November 25th, 2010 3 comments

I’ve been meaning to write this post for ages and its been gnawing at my brain for months begging to be written so grab a big cuppa and settle down for a long one!

vCenter in my opinion is now the major weakness in VMware’s software lineup.  Unfortunately it is that big fat single point of failure that just doesn’t cut it any more in terms of availability.

Lets think back to when VirtualCenter as it was then called was unleashed on the world in 2003.

At the time it was the wonder application that connected your ESX servers together allowing the game changer that was VMotion. You could easily provision VMs from templates, monitor your hosts and VMs and generate alerts.  The VMware SDK was what allowed the building of PowerCLI, one of the best powershell examples out there.  The VMware management layer was born.

Since then Virtual Center became vCenter and until probably some time last year this was all good. It was a great single pane of glass to look at and manage your virtual environment, hosts, clusters, resource groups, DRS, vMotion, HA etc.

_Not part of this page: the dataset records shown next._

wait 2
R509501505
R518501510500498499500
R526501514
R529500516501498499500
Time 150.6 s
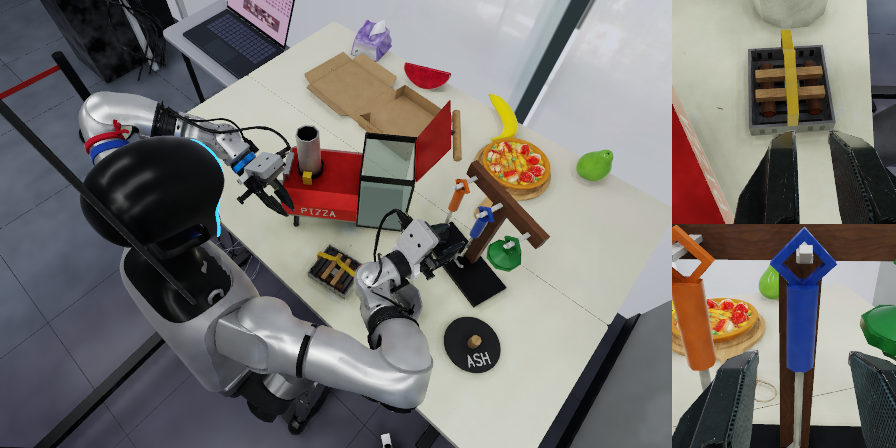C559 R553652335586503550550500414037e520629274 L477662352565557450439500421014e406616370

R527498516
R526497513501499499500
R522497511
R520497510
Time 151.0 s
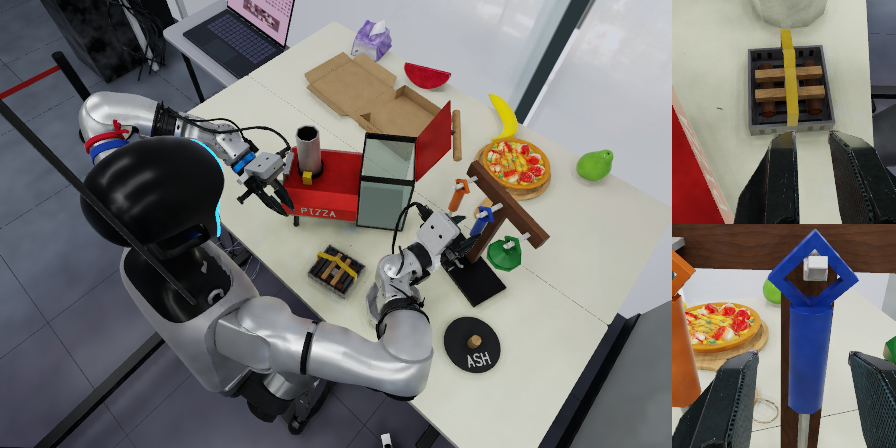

It didn’t need to be highly available.  If vCenter went down vMotion and DRS would be affected and you wouldn’t be able to provision new VMs but your underlying VMs running on the hosts would not be affected.  HA was configured in vCenter but the information was held on the hosts so even if vCenter failed HA would still be able to recover VMs in the event of a host failure.

Now the situation is very different, there are more and more VMware management products that rely on vCenter.  Have a look at the VMware Management Products picture in the VMware Virtualization and Cloud Management solutions overview.

That’s a lot of applications that now rely on vCenter and this doesn’t even cover everything.